= Corruption in Madagascar =

Corruption in Madagascar is pervasive and is exacerbated by political instability and poverty. In 2024, Madagascar ranked 140th out of 180 territories in Transparency International’s Corruption Perception Index.

==Network of corruption==
The severity of the high-level corruption in Madagascar has been highlighted by the case of former Prime Minister Jean Ravelonarivo. In 2021, he was found guilty of corruption and was punished with five years imprisonment and a fine of 6 billion ariary or about $1.5 million. The charges involved fraudulent contracts and the embezzlement of funds, which he committed during his term (2015-2016). He did not serve time in prison because he fled to Switzerland after he was convicted. Aside from Ravelonarivo, other officials were also involved and had to leave the country to avoid prosecution. These include Raoul Arizaka Rabekoto, who was a director of the state company during Ravelonarivo’s administration. These cases highlight the level of corruption and public malfeasance in Madagascar. Despite attempts to deal with the problem, it still persists and continues to undermine the development and effective governance of the country.

The systemic nature of corruption in Madagascar can also be demonstrated in the case of the natural resource industry. For example, artisanal gold mining is controlled by traders in collusion with government officials. The process of granting mining licenses is also noted for being arbitrary and discretionary, allowing for corruption to flourish.

Smuggling is also a significant source of public malfeasance in Madagascar, exploiting the country's weak rule of law. Organized smuggling syndicates operate extensive networks, trafficking valuable resources such as rosewood — which is highly sought after in China — and engaging in wildlife trafficking. These illicit activities are deeply intertwined with patronage networks that reach into the highest levels of political power. The substantial profits generated by these criminal enterprises are subsequently laundered through both Madagascar's formal financial system and informal channels.

==Corruption and political instability==
After Madagascar gained its independence from France in 1960, it endured a series of military coups and political crises. This created political instability that continues to hamper the subsequent attempts to reduce corruption in the public sector. Protracted conflicts and political crises have weakened state institutions, crippling the enforcement of anti-corruption measures. This is further aggravated by the lack of strong governance structures that make it challenging to hold those guilty of malfeasance accountable. In 2013, there was a return to democratic elections and some semblance of stability began to emerge but government corruption still exists.

===State capture===
Mamy Ravatomanga—a businessman and a close advisor of former President Andry Rajoelina, as well as one of his key financial backers—is often portrayed as the primary face of state capture by private interests during Rajoelina's administration. As the island's second-wealthiest individual, he faces accusations of monopolizing certain sectors of the Malagasy economy, exerting significant influence over administrative appointments and decisions, harnessing public institutions to serve his own interests, and enjoying judicial impunity despite being implicated in several financial crime cases.

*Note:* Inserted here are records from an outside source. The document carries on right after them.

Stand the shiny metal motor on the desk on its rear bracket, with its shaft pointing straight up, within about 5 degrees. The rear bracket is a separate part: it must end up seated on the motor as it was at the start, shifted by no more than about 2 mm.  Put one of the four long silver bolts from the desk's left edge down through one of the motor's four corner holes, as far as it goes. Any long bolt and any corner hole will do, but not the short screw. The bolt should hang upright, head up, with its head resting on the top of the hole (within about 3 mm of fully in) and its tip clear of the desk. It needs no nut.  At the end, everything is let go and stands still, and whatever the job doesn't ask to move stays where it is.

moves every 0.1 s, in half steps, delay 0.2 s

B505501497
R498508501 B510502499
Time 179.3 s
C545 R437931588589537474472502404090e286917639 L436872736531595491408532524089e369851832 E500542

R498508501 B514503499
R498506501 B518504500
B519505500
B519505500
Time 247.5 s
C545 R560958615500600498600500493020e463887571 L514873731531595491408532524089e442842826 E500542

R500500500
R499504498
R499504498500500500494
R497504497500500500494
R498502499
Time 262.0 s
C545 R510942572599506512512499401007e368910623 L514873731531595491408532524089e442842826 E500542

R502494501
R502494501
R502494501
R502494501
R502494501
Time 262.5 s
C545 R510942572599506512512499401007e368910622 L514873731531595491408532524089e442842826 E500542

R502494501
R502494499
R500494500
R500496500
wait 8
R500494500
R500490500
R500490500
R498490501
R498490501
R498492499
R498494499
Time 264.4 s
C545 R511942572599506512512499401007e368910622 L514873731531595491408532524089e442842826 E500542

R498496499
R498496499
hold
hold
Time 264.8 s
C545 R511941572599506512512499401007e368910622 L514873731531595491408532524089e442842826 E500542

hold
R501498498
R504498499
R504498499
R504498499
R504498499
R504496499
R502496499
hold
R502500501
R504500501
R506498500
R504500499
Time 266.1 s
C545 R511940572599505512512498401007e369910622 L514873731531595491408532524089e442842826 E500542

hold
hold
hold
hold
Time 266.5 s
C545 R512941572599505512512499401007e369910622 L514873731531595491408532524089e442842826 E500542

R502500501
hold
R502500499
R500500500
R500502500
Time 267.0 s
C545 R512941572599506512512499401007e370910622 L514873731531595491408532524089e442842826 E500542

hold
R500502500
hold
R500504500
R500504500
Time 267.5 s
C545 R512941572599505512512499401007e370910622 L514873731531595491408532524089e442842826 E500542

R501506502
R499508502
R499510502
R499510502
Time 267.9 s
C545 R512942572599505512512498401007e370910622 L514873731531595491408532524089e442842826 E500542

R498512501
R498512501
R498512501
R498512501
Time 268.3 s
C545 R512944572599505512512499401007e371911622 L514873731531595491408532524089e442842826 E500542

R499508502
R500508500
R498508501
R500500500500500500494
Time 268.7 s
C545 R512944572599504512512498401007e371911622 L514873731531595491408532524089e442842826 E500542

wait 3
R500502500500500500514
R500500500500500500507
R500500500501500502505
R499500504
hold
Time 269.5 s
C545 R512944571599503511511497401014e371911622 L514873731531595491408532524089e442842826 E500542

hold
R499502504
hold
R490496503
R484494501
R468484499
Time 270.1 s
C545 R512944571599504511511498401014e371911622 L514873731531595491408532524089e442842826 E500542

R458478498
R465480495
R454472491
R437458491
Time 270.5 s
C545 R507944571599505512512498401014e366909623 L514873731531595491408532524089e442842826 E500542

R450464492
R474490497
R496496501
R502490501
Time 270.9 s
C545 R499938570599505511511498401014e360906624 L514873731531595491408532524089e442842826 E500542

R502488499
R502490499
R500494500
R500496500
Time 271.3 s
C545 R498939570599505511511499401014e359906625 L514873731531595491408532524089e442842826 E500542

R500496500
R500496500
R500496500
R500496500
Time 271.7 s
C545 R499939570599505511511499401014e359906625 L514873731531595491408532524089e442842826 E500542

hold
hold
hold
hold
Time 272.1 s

==Legal and institutional frameworks==
Madagascar addresses its corruption problem through the following frameworks:

- Independent Anti-Corruption Bureau (BIANCO): This is the primary anti-corruption agency in Madagascar and is mandated to investigate corruption cases, raise awareness about corruption and its risks, and advise the government on anti-corruption policies.

- Legislations: There are various laws that criminalize corruption, including bribery, embezzlement, and influence peddling. There are also existing laws that mandate the declaration of assets for public officials. These legal mechanisms have been criticized due to the inconsistency of their enforcement.

==International rankings==
In Transparency International's 2025 Corruption Perceptions Index, Madagascar scored 25 on a scale from 0 ("highly corrupt") to 100 ("very clean"). When ranked by score, Madagascar ranked 148th among the 182 countries in the Index, where the country ranked first is perceived to have the most honest public sector. For comparison with regional scores, the best score among sub-Saharan African countries (Note: Angola, Benin, Botswana, Burkina Faso, Burundi, Cameroon, Cape Verde, Central African Republic, Chad, Comoros, Côte d'Ivoire, Democratic Republic of the Congo, Djibouti, Equatorial Guinea, Eritrea, Eswatini, Ethiopia, Gabon, Gambia, Ghana, Guinea, Guinea-Bissau, Kenya, Lesotho, Liberia, Madagascar, Malawi, Mali, Mauritania, Mauritius, Mozambique, Namibia, Niger, Nigeria, Republic of the Congo, Rwanda, Sao Tome and Principe, Senegal, Seychelles, Sierra Leone, Somalia, South Africa, South Sudan, Sudan, Tanzania, Togo, Uganda, Zambia, and Zimbabwe.) was 68, the average was 32 and the worst was 9. For comparison with worldwide scores, the best score was 89 (ranked 1), the average was 42, and the worst was 9 (ranked 181, in a two-way tie).